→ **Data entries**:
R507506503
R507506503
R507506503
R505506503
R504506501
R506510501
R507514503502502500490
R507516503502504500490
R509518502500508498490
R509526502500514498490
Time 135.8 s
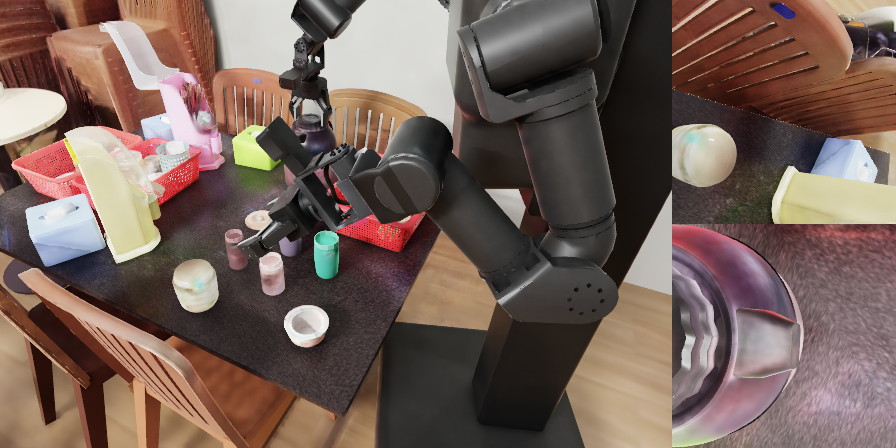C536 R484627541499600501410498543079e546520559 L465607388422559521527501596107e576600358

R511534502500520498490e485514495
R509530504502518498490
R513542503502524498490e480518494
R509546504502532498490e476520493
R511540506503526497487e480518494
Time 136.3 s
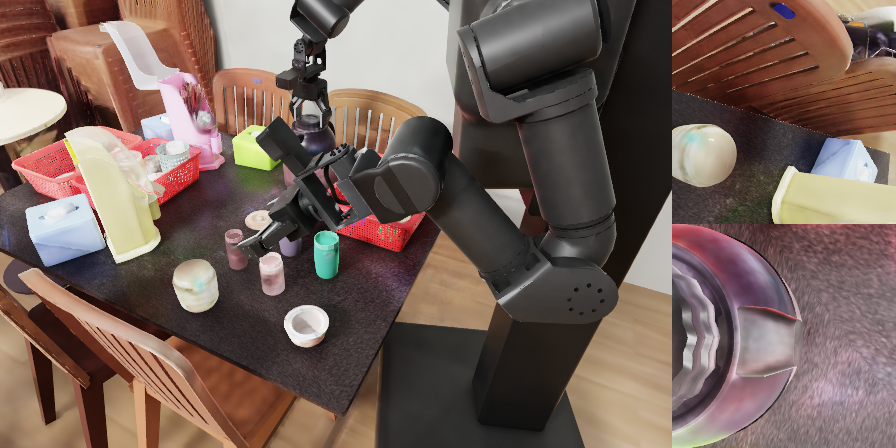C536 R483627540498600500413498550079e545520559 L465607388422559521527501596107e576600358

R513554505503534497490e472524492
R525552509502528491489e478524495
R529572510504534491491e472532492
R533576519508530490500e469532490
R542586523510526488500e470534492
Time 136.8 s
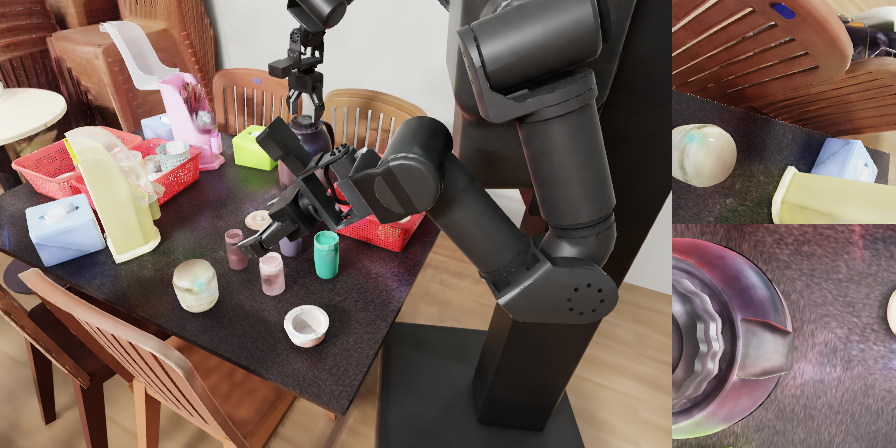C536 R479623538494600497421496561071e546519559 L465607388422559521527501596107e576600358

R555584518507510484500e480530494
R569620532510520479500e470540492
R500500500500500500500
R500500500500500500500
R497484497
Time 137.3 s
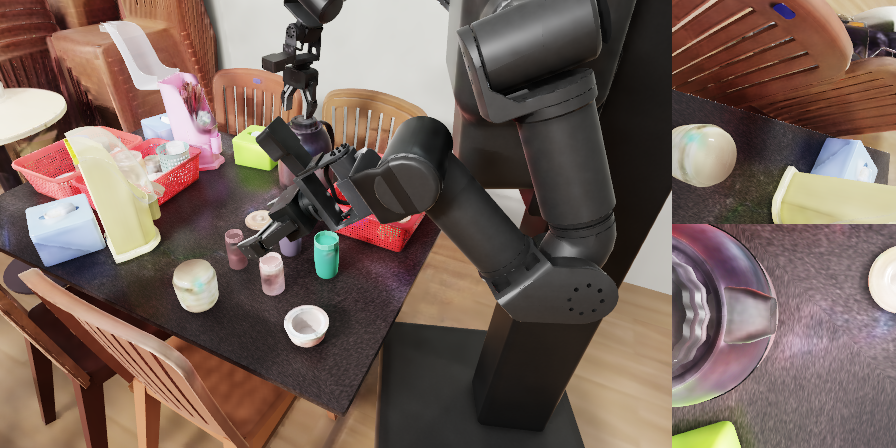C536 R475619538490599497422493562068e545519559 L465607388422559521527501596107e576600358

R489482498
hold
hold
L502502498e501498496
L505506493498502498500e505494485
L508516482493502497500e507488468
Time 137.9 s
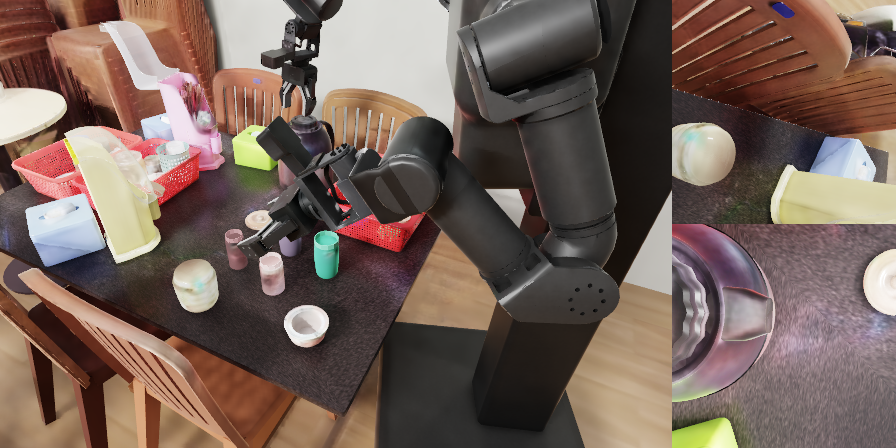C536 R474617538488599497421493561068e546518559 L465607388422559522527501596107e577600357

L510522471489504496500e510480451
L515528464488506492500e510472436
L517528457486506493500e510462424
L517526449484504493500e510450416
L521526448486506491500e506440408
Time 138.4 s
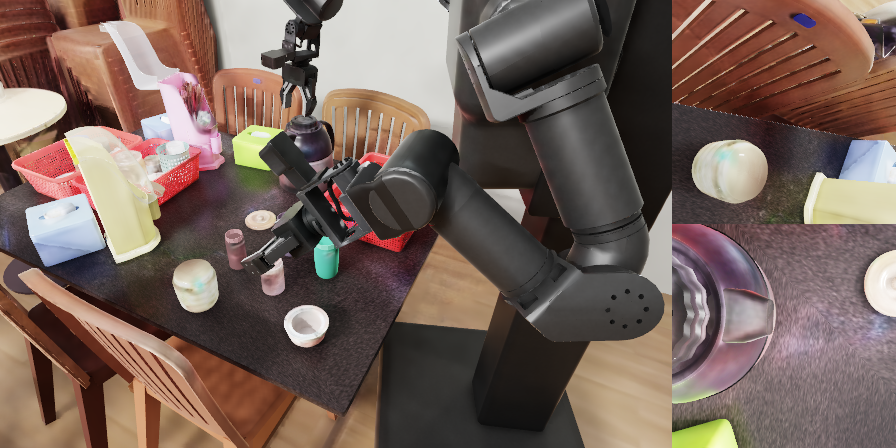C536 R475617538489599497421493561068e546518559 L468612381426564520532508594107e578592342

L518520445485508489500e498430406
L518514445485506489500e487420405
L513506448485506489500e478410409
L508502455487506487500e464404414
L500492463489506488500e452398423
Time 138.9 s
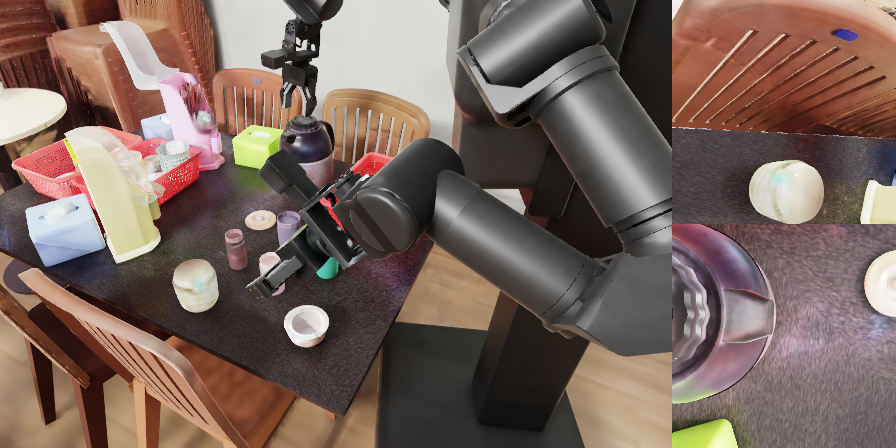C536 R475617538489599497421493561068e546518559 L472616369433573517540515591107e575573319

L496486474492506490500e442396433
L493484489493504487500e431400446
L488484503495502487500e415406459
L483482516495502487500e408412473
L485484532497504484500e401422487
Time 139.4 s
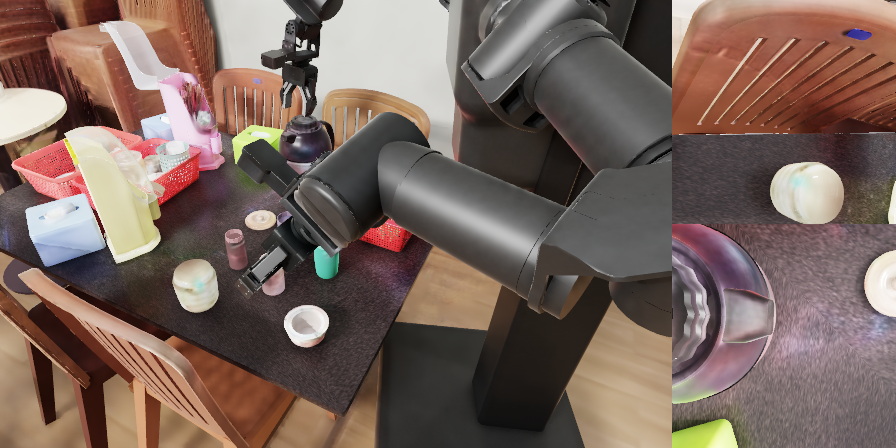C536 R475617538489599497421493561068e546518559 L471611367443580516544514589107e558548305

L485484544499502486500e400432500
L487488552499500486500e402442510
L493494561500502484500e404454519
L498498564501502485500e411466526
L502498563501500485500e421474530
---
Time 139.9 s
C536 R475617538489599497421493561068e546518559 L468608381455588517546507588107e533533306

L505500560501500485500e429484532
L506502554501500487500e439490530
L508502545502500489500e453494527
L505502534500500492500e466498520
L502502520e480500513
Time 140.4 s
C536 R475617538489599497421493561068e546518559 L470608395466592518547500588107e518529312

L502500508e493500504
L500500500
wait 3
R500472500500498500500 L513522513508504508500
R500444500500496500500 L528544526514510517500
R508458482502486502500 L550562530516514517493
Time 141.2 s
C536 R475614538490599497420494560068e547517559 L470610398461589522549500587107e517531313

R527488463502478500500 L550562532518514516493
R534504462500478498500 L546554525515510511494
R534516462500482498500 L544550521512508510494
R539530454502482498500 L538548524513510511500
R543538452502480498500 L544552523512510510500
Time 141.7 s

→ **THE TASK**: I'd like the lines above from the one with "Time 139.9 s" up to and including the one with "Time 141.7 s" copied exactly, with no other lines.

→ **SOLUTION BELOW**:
Time 139.9 s
C536 R475617538489599497421493561068e546518559 L468608381455588517546507588107e533533306

L505500560501500485500e429484532
L506502554501500487500e439490530
L508502545502500489500e453494527
L505502534500500492500e466498520
L502502520e480500513
Time 140.4 s
C536 R475617538489599497421493561068e546518559 L470608395466592518547500588107e518529312

L502500508e493500504
L500500500
wait 3
R500472500500498500500 L513522513508504508500
R500444500500496500500 L528544526514510517500
R508458482502486502500 L550562530516514517493
Time 141.2 s
C536 R475614538490599497420494560068e547517559 L470610398461589522549500587107e517531313

R527488463502478500500 L550562532518514516493
R534504462500478498500 L546554525515510511494
R534516462500482498500 L544550521512508510494
R539530454502482498500 L538548524513510511500
R543538452502480498500 L544552523512510510500
Time 141.7 s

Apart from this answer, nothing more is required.